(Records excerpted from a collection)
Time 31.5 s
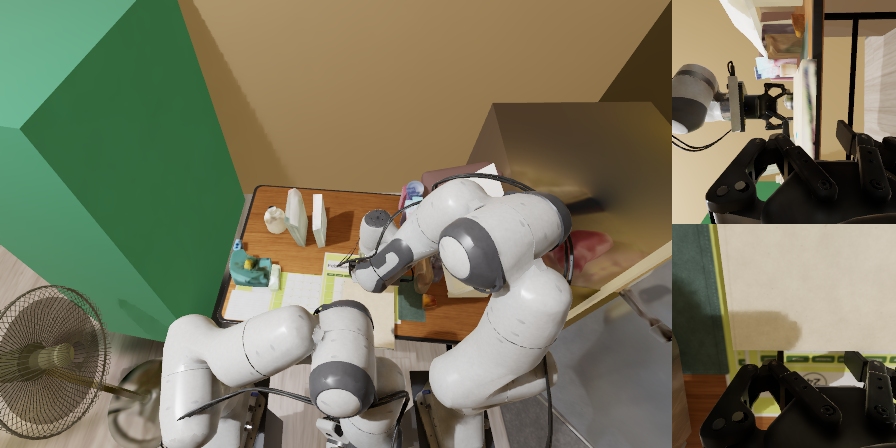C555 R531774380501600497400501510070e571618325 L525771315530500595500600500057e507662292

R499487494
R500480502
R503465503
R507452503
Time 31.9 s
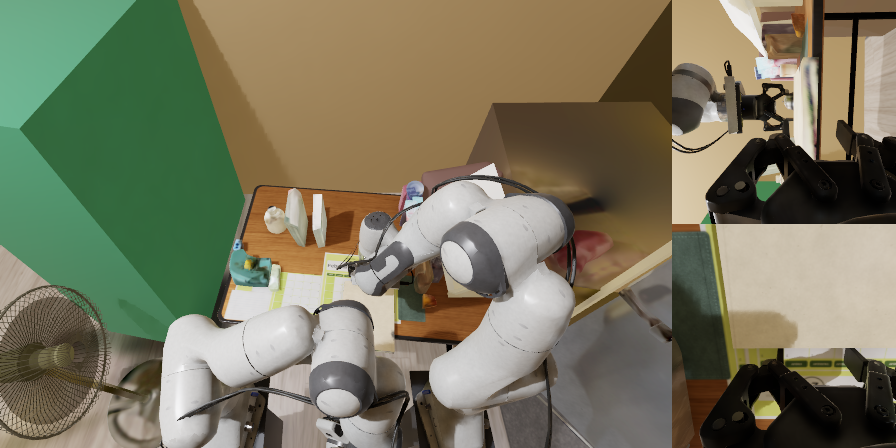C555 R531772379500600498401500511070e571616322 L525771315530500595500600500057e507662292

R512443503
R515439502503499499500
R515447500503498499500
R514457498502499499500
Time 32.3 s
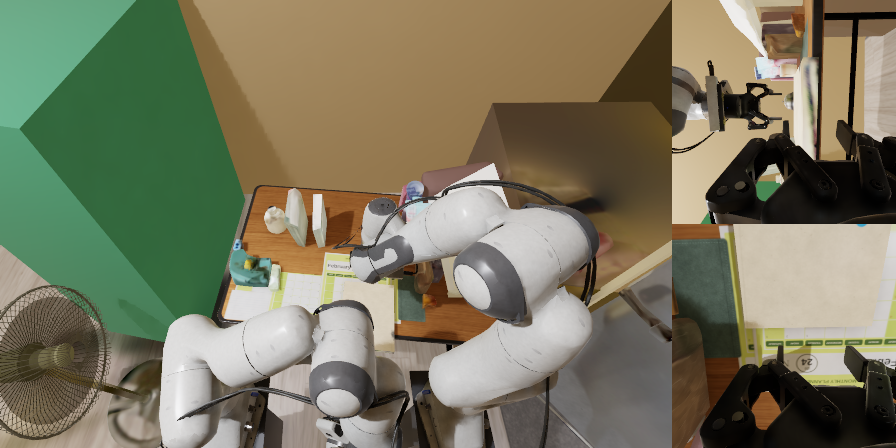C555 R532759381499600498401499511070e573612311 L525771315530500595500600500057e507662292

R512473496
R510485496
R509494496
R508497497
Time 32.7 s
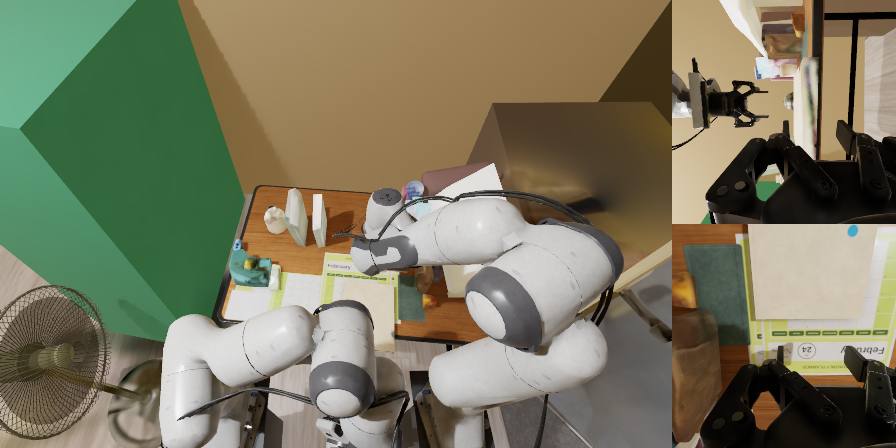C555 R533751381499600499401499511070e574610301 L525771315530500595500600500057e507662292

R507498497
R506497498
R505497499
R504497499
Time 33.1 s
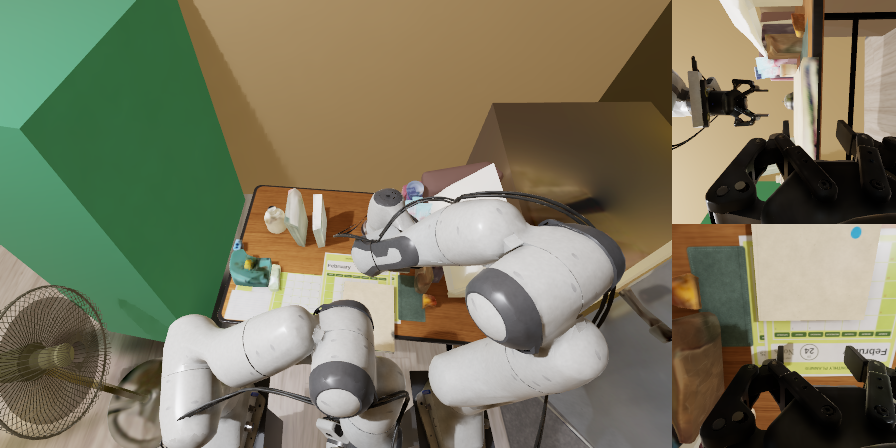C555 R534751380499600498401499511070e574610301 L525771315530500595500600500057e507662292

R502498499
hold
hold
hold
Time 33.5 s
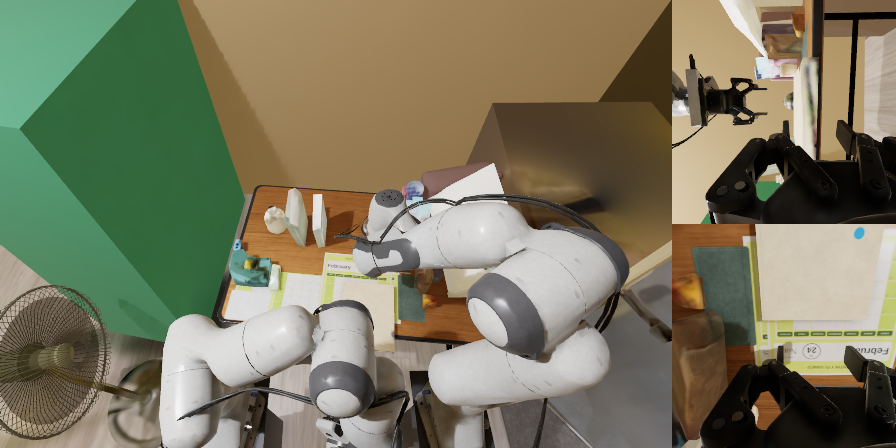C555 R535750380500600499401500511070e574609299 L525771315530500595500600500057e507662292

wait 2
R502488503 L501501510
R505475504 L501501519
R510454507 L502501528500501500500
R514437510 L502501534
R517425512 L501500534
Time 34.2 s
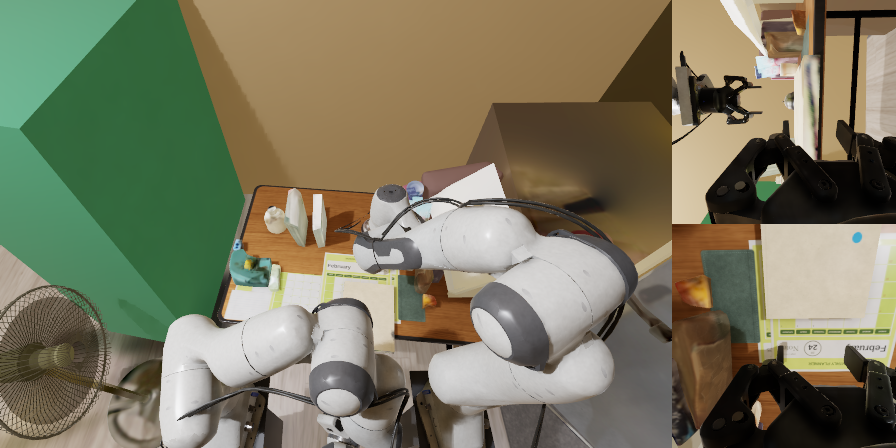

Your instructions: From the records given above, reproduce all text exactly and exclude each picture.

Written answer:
Time 31.5 s
C555 R531774380501600497400501510070e571618325 L525771315530500595500600500057e507662292

R499487494
R500480502
R503465503
R507452503
Time 31.9 s
C555 R531772379500600498401500511070e571616322 L525771315530500595500600500057e507662292

R512443503
R515439502503499499500
R515447500503498499500
R514457498502499499500
Time 32.3 s
C555 R532759381499600498401499511070e573612311 L525771315530500595500600500057e507662292

R512473496
R510485496
R509494496
R508497497
Time 32.7 s
C555 R533751381499600499401499511070e574610301 L525771315530500595500600500057e507662292

R507498497
R506497498
R505497499
R504497499
Time 33.1 s
C555 R534751380499600498401499511070e574610301 L525771315530500595500600500057e507662292

R502498499
hold
hold
hold
Time 33.5 s
C555 R535750380500600499401500511070e574609299 L525771315530500595500600500057e507662292

wait 2
R502488503 L501501510
R505475504 L501501519
R510454507 L502501528500501500500
R514437510 L502501534
R517425512 L501500534
Time 34.2 s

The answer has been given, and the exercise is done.